Methods and apparatuses for processing speech data are described herein. In one aspect of the invention, an exemplary method includes providing sufficient limited domain related texts, performing text processing on the limited domain related texts, generating recording scripts corresponding to the limited domain related texts, recording the recording scripts into a first speech file, performing speech processing on the first speech file, generating second speech files based on he first speech file, and creating a database for storing the second speech files. Other methods and apparatuses are also described.

Description

METHOD AND SYSTEM FOR LIMITED DOMAIN TEXT TO SPEECH CONVERSION
FIELD OF THE INVENTION
[0001] The invention relates to speech recognition. More particularly, the invention relates to limited domain text to speech (TTS) toolkit scheme in a speech recognition system.
BACKGROUND OF THE INVENTION
[0002] Speech generation is the process which allows the transformation of a string of phonetic and prosodic symbols into a synthetic speech signal. Text to speech systems create synthetic speech directly from text input. Generally, two criteria are requested from text to speech (TTS) systems. The first is intelligibility and the second, pleasantness or naturalness. Text to speech systems (TTS) create artificial speech sounds directly from inputted text. Conventional TTS systems generally operate in a strictly sequential manner. The input text is divided by some external processes into relatively large segments such as sentences. Each segment is then processed in a predominantly sequential manner, step by step, until the required acoustic output can be created.
[0003] Current TTS systems are capable of producing voice qualities and speaking styles which are easily recognized as synthetic, but intelligible and suitable for a wide range of tasks such as information reporting, workstation interaction, and aids for disabled persons. However, more widespread adoption has been prevented by the perceived robotic quality of some voices, errors of transcription due to inaccurate rules and poor intelligibility of intonation-related cues. In general the problems arise from inaccurate or inappropriate modeling of the particular speech function in question. To overcome such deficiencies therefore, considerable attention has been paid to improving the modeling of grammatical information and so on, although this work has yet to be successfully integrated into commercially available systems.
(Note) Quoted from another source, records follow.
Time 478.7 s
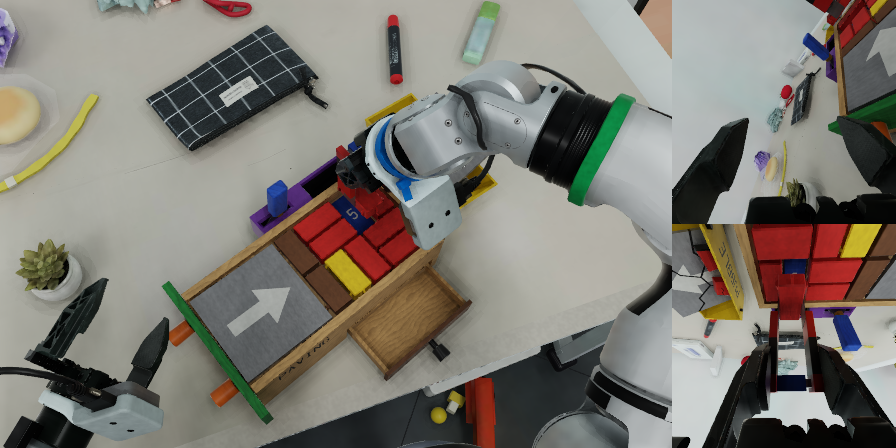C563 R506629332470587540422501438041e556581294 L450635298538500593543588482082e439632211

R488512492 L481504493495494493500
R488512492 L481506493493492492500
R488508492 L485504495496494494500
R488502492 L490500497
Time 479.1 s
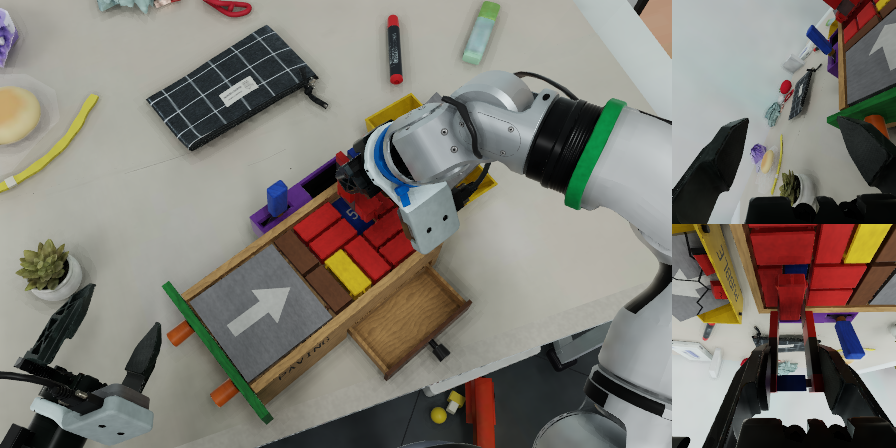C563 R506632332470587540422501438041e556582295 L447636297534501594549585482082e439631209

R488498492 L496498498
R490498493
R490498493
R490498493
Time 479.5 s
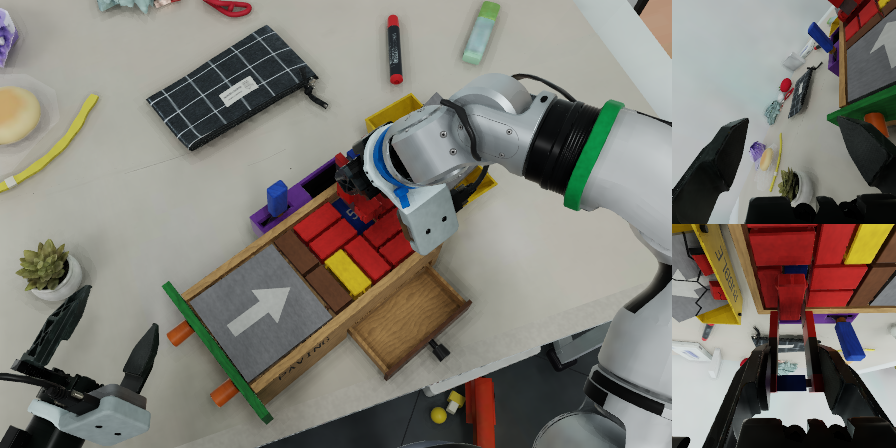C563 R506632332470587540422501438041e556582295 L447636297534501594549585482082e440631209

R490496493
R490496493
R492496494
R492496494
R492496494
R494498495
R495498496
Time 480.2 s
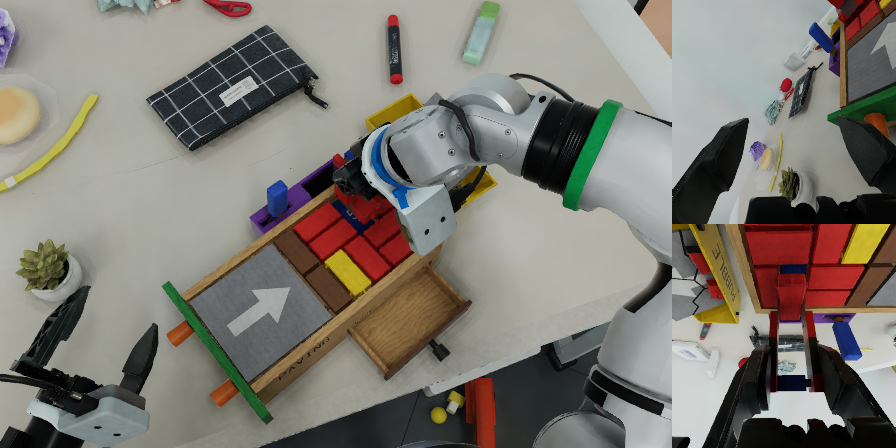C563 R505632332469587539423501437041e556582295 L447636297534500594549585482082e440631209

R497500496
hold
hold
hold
[0004] A conventional text to speech system has two main components, a linguistic processor and an acoustic processor. The input into the system is text, the output is an acoustic waveform which is recognizable to a human as speech corresponding to the input text. The data passed across the interface from the linguistic processor to the acoustic processor comprises a listing of speech segments together with control information (e.g., phonemes, plus duration and pitch values). The acoustic processor is then responsible for producing the sounds corresponding to the specified segments, plus handling the boundaries between them correctly to produce natural sounding speech. To a large extent the operation of the linguistic processor and of the acoustic processor are independent of each other.
[0005] However, most of the conventional TTS systems are designed for general domain which are more complex systems. The conventional TTS system normally require the users equipped with certain degrees of TTS knowledge. In addition, since the conventional TTS deals with the general domain texts, it generally lacks of accuracy for limited domain texts. Furthermore, the users have to have special TTS knowledge to able to handle their limited domain TTS operations. As a result, it apparent to a person with ordinary skill in the art that a better limited domain TTS solutions are needed, such that the users are not required to have special TTS knowledge to build their limited domain TTS application.
BRIEF DESCRIPTION OF THE DRAWINGS
[0006] The present invention is illustrated by way of example and not limitation in the figures of the accompanying drawings in which like references indicate similar elements. [0007] Figure 1 shows a block diagram of a limited domain TTS system according to one embodiment. [0008] Figure 2 shows a typical computer system which may be used with an embodiment.
[0009] Figure 3 shows a block diagram of an embodiment for making a limited domain TTS database. [0010] Figure 4 shows an embodiment of a method for making a limited TTS application.
[0011] Figures 5 and 6 show an alternative embodiment of a method for making a limited TTS application.
DETAILED DESCRIPTION
[0012] The following description and drawings are illustrative of the invention and are not to be construed as limiting the invention. Numerous specific details are described to provide a thorough understanding of the present invention. However, in certain instances, well-known or conventional details are not described in order to not unnecessarily obscure the present invention in detail.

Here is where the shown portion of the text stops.